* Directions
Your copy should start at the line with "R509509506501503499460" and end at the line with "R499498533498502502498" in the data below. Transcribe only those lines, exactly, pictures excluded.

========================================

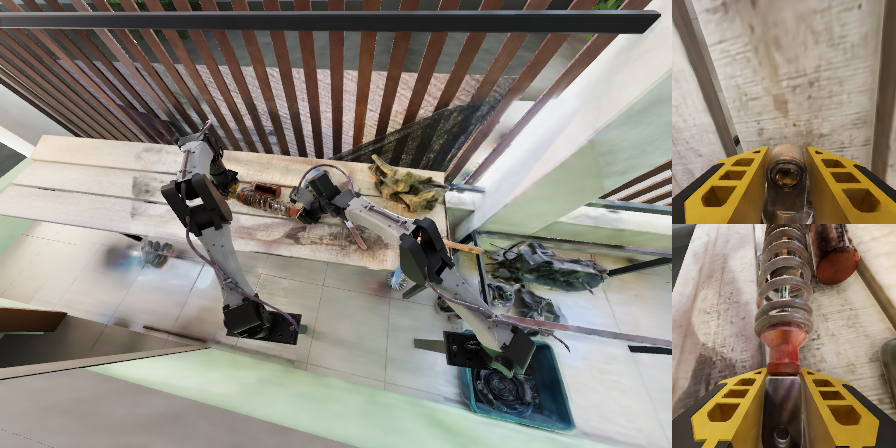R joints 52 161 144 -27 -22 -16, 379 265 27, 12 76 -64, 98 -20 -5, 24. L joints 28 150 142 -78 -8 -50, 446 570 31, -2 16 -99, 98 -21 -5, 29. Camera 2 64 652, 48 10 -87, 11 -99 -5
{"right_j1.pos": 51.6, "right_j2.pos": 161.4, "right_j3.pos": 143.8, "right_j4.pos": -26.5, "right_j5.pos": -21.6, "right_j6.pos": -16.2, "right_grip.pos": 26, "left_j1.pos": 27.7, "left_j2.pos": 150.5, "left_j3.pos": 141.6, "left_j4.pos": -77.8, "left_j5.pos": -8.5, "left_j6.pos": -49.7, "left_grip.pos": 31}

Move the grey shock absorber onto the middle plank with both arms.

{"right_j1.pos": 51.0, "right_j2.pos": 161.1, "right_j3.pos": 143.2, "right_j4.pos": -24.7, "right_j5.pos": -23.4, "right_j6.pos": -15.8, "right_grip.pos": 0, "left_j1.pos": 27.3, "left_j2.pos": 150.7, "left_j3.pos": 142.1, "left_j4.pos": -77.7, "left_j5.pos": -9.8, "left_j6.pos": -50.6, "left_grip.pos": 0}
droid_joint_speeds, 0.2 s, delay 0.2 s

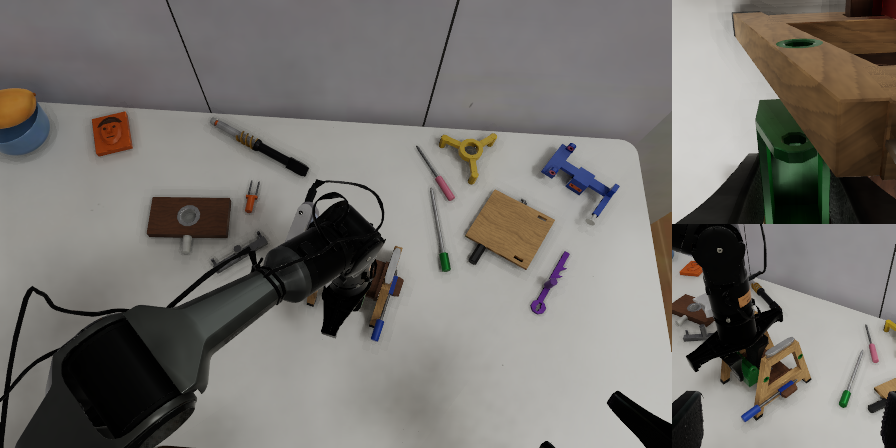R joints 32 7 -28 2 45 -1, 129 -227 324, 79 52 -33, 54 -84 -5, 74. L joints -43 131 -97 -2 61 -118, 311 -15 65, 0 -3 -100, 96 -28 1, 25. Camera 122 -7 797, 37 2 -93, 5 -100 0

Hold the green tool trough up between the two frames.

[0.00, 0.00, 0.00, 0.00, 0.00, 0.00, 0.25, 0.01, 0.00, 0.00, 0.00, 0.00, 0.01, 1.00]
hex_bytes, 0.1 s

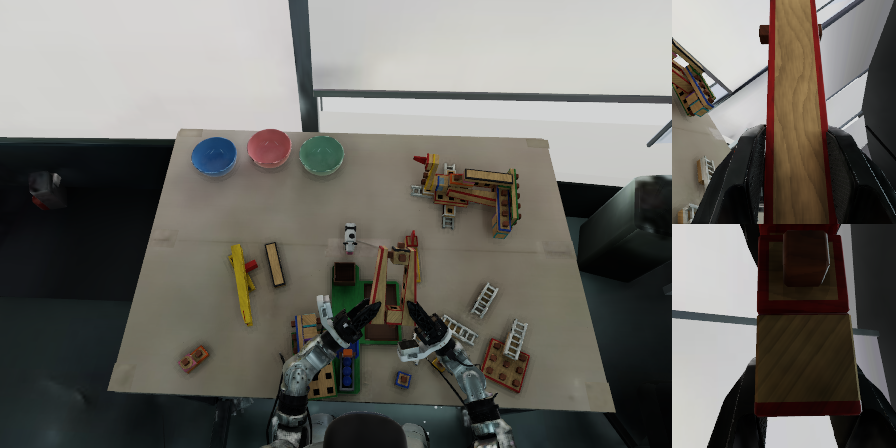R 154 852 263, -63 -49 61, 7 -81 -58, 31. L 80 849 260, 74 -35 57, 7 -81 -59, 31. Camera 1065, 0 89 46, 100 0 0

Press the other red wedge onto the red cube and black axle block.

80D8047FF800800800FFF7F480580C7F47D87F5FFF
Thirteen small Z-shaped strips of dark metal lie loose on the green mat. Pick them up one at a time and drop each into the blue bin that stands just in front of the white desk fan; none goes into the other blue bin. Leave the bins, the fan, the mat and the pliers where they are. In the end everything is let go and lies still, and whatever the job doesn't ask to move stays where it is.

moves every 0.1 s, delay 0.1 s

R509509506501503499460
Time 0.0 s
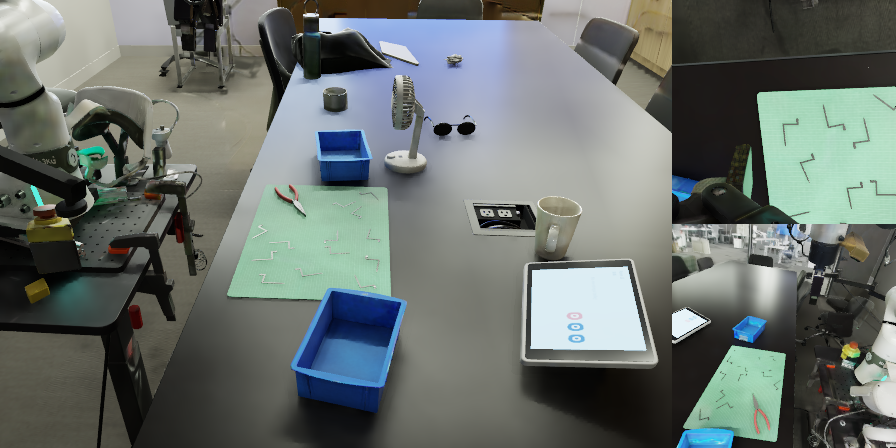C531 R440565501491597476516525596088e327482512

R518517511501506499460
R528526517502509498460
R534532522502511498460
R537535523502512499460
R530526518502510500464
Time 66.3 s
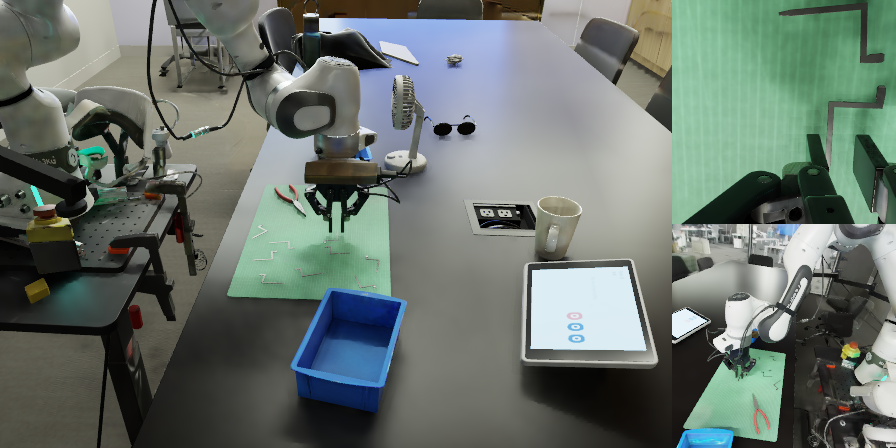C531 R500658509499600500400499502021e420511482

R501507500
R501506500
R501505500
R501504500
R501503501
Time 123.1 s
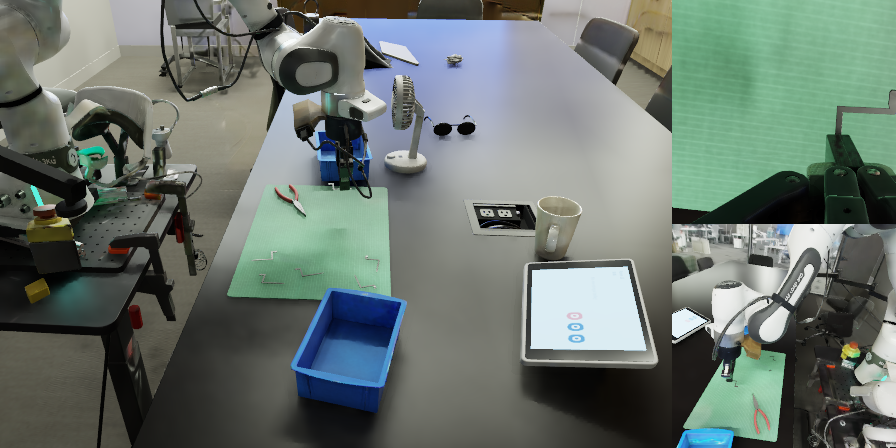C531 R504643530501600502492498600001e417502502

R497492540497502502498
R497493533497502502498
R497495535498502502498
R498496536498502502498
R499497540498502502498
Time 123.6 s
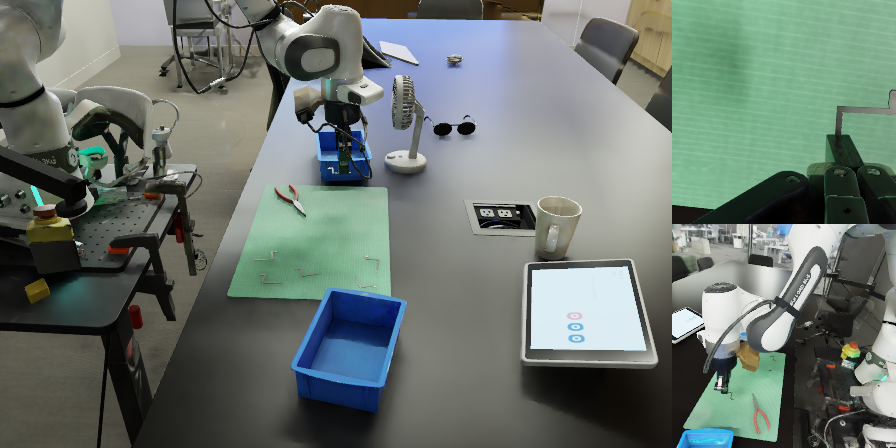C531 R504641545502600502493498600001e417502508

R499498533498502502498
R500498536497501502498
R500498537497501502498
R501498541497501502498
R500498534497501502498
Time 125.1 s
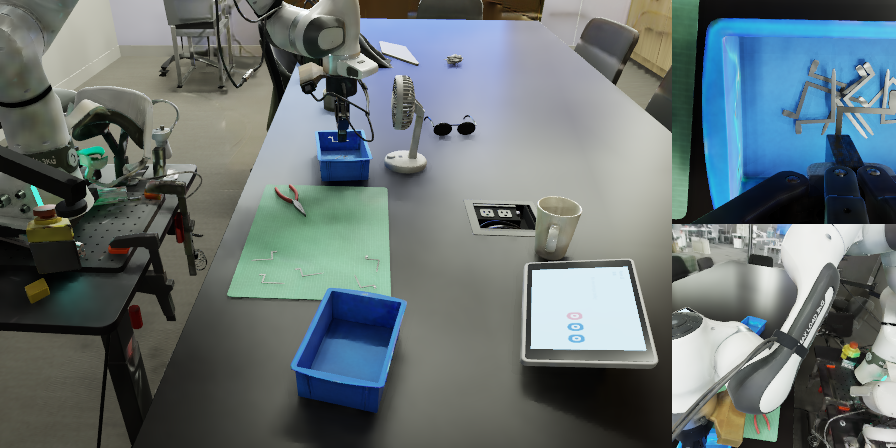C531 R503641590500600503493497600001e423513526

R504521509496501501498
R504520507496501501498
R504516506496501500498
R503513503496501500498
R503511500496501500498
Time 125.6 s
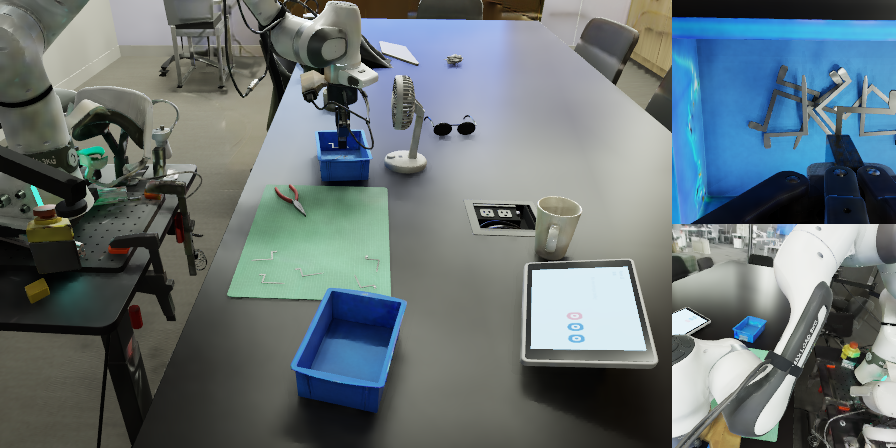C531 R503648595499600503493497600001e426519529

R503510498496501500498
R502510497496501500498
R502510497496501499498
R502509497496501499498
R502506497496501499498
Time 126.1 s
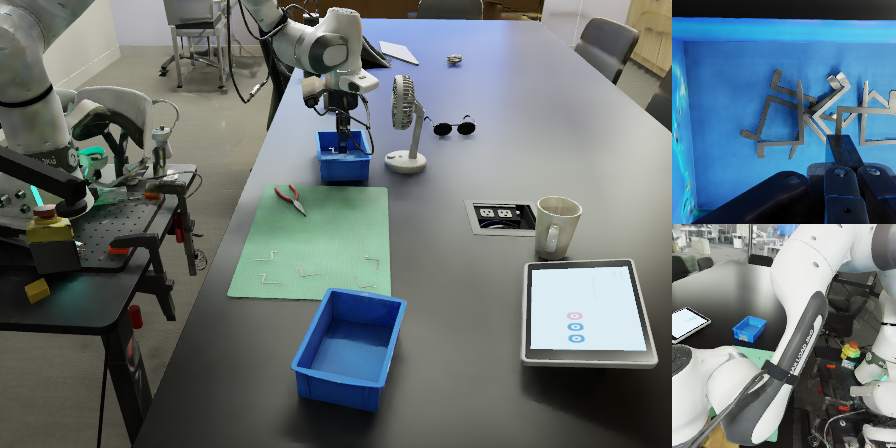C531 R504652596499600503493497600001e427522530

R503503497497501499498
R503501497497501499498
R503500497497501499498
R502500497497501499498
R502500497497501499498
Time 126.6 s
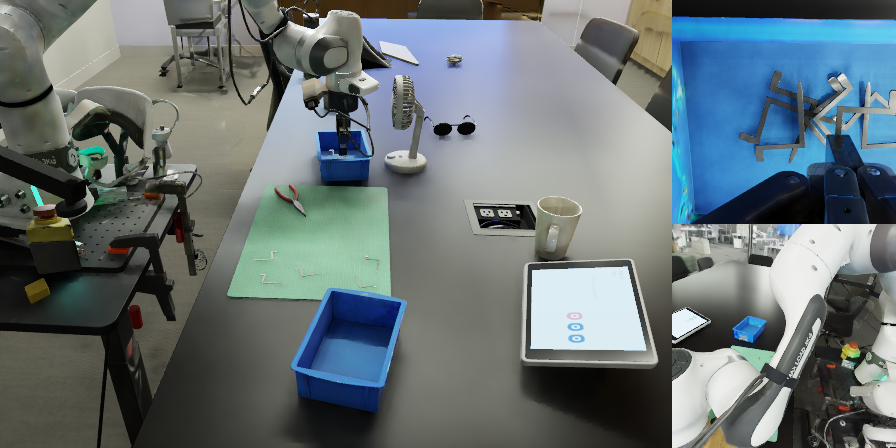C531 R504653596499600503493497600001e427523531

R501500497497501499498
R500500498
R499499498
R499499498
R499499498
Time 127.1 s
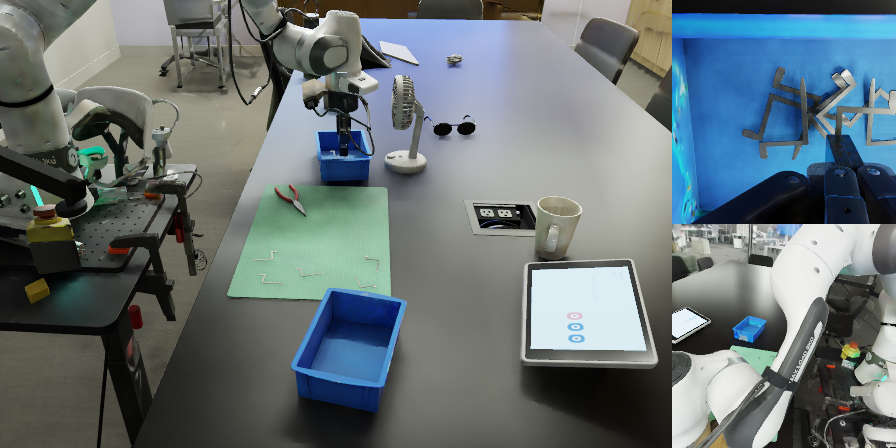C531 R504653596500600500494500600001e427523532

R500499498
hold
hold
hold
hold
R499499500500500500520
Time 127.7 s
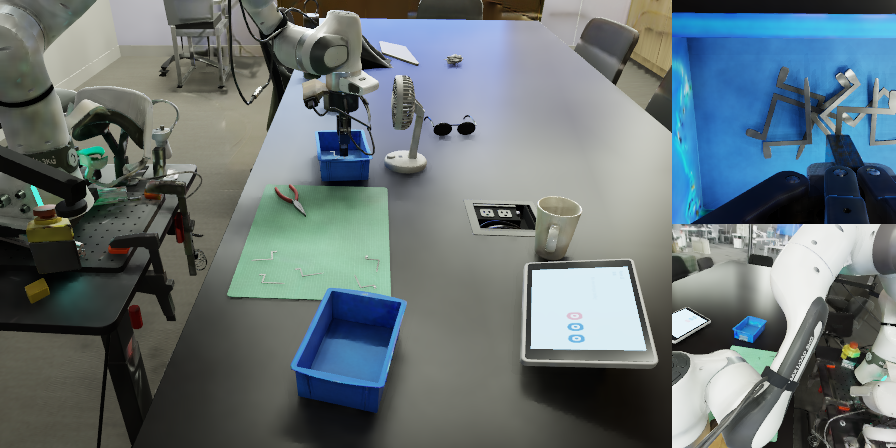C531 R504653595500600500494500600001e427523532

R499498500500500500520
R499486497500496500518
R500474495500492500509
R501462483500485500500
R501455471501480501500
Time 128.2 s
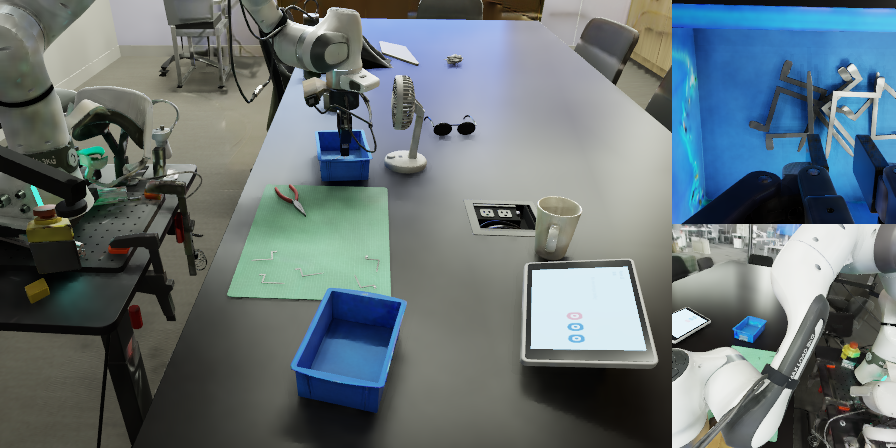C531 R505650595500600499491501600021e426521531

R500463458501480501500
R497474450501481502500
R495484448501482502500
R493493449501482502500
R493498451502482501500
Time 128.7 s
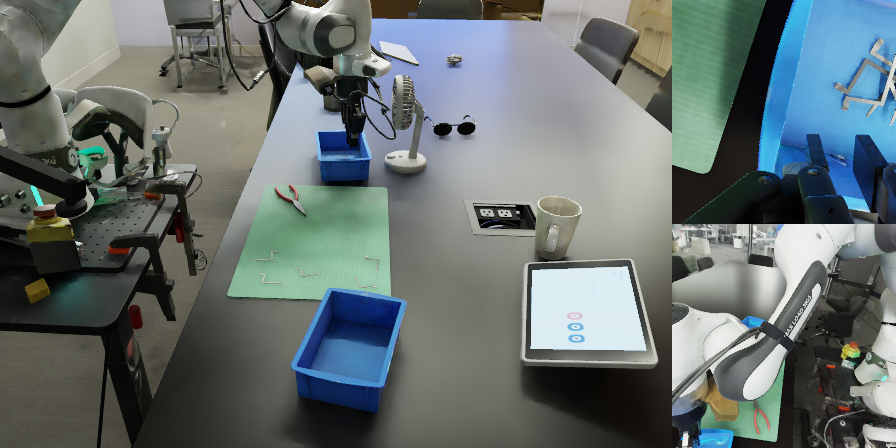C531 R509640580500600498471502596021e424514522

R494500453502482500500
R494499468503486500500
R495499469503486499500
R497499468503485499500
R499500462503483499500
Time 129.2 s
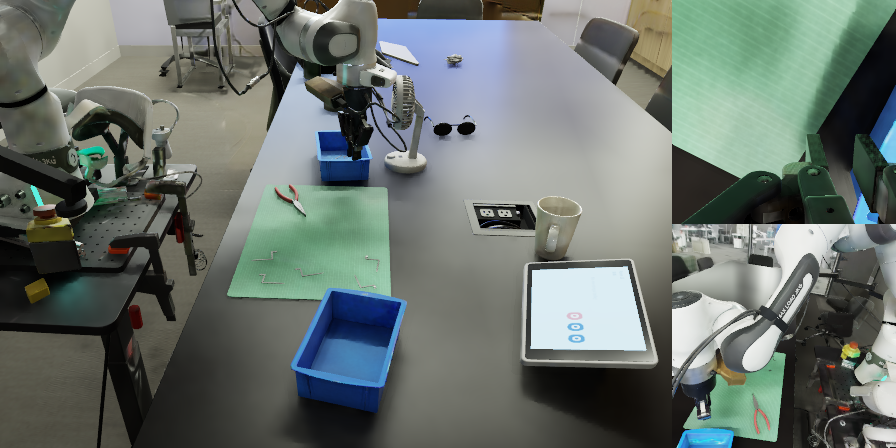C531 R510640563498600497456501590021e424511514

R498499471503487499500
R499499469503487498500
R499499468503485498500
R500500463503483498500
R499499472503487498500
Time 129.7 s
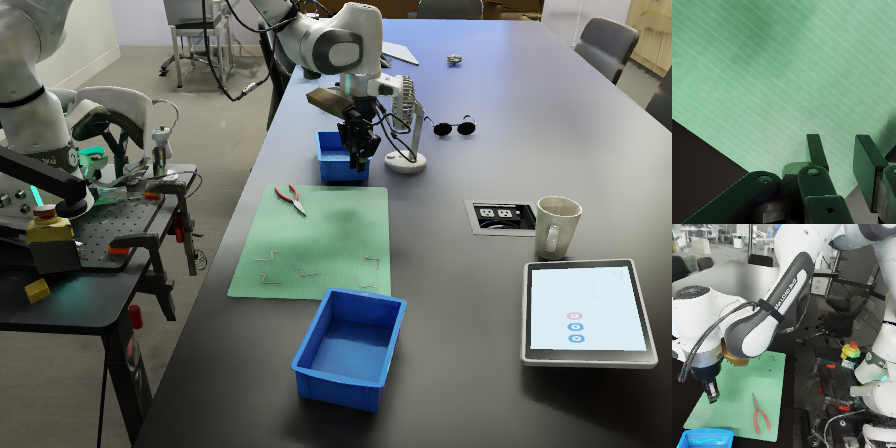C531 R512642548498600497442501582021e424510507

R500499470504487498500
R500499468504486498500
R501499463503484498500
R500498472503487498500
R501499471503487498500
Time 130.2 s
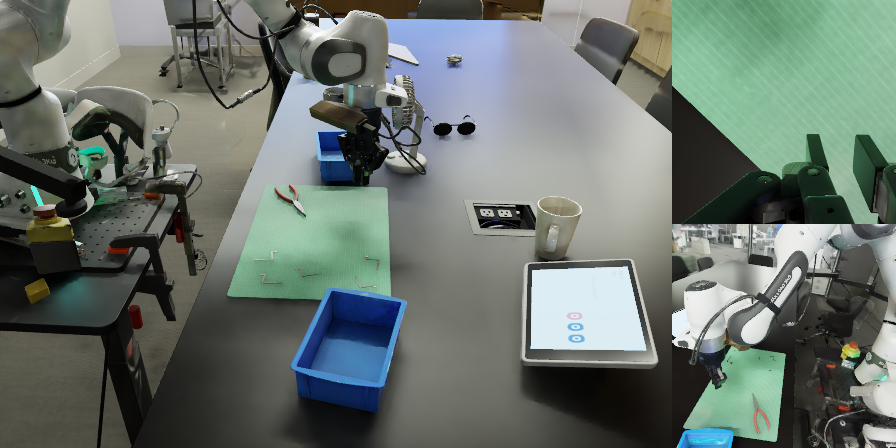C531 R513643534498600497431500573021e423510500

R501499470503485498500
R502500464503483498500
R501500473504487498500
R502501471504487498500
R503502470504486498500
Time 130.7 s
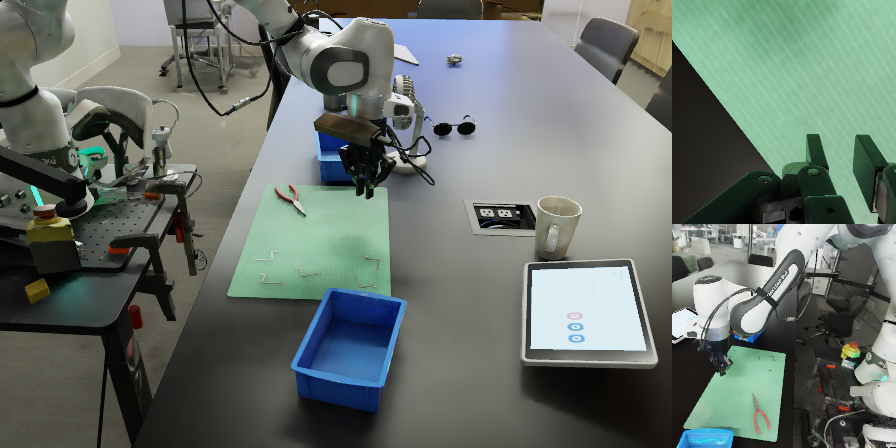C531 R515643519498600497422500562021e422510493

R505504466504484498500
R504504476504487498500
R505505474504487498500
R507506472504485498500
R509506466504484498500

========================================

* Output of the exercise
R509509506501503499460
Time 0.0 s
C531 R440565501491597476516525596088e327482512

R518517511501506499460
R528526517502509498460
R534532522502511498460
R537535523502512499460
R530526518502510500464
Time 66.3 s
C531 R500658509499600500400499502021e420511482

R501507500
R501506500
R501505500
R501504500
R501503501
Time 123.1 s
C531 R504643530501600502492498600001e417502502

R497492540497502502498
R497493533497502502498
R497495535498502502498
R498496536498502502498
R499497540498502502498
Time 123.6 s
C531 R504641545502600502493498600001e417502508

R499498533498502502498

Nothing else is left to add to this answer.